Published Apr 1, 2018
rn_patrick, NP
46 Posts
This is my own biased, un-researched list. leaving this out here for other people to find. Ideally learning from my mistakes.
1. Google where you are going to be working. Maybe even google the last couple providers attached to the clinic if you can find them. Maybe find out if the person you are taking over from lost their licenses for malpractice before you start.
2. What is their policy on pain medications, benzodiazepines, and prescription stimulants. Do they have a policy? Are their dose limits, are their rules for "Emergency refills." You don't want to be the one on a holiday Friday when you get asked to do a refill for Xanax 2mg TID for your co-worker's patient.
3. Is the Collaborative MD going to get your back on clinically difficult situations? Are they engaged in the practice or there to sign some charts.
4. Is the practice run or managed by a Prescriber? Many times the Executive Director can be a social worker or similar.
If so do they understand that the expectations of how we as NP's practice is different. The standard of care is treating the patient for the problem, time is a factor. The real issue is did you address the problem, at the standard of care, and not miss anything important, and do all the things you needed to do to meet the standard of care. "Can we just reschedule them...?"

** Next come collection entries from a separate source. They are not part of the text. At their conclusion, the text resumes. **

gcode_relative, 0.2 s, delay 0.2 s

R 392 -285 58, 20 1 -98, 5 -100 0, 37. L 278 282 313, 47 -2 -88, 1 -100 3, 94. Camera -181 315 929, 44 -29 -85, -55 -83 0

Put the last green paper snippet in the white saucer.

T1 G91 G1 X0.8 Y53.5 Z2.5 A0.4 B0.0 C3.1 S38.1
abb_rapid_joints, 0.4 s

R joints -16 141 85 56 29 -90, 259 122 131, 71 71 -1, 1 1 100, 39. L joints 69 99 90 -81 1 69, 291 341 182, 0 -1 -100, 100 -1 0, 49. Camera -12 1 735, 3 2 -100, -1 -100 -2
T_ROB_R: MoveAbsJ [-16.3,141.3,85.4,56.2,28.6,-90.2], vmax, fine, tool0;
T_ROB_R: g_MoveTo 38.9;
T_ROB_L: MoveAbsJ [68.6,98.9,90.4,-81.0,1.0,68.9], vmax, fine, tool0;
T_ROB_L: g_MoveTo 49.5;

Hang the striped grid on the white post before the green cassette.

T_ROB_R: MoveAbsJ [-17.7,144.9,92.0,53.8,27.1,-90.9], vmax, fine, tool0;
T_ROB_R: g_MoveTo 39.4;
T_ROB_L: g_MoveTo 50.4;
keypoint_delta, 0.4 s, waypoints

Do they also respect when you say no to things like inappropriate request? Number 1 reason I have seen people request a different provider is controlled substances.

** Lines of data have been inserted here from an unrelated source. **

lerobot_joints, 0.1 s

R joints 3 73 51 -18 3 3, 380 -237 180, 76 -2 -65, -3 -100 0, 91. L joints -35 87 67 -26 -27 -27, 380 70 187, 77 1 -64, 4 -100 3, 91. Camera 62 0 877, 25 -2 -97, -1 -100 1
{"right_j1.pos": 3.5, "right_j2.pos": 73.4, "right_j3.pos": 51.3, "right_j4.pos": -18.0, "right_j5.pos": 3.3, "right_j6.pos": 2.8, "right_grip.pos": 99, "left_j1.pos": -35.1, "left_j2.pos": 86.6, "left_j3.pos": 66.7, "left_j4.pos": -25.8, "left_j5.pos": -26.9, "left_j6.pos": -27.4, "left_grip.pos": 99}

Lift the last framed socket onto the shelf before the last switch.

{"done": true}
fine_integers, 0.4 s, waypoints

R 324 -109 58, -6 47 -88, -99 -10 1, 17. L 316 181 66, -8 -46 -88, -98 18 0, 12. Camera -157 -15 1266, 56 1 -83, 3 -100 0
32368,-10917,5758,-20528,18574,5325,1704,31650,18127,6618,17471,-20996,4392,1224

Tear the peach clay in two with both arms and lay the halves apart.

5. Do they schedule lunchtime meetings frequently, or before shift or after shift meetings? I find this lack of respect for your time sets the tone for other things in the practice. We all know Lunch is for calling patient's back and getting caught up in charting. Many NP's stay late doing the same, since patients who work are home to take a call. Also day-care and super scheduled kids these days, before and after work is scheduled like a military operation.
6. Do your peers and the MD usually leave work somewhat on time? On-time does not mean having dinner with the kids and then charting after they go to bed from home.
7. Are the NP's names on the door. On the wall? Or is it just the docs?
8. Is they pay within 15% of the average for your specialty for the area? Is for smaller practices if you think you are going to be there a while an opportunity to join the partnership?
9. Is there a productivity bonus?
10. Is the staff and office "Ready to go" for the first patient of the day. My dentist the first appointment is 9:00 but the receptionist and I are standing out there at 9:00 waiting for the manager with the key. So 9:00 is really 9:20.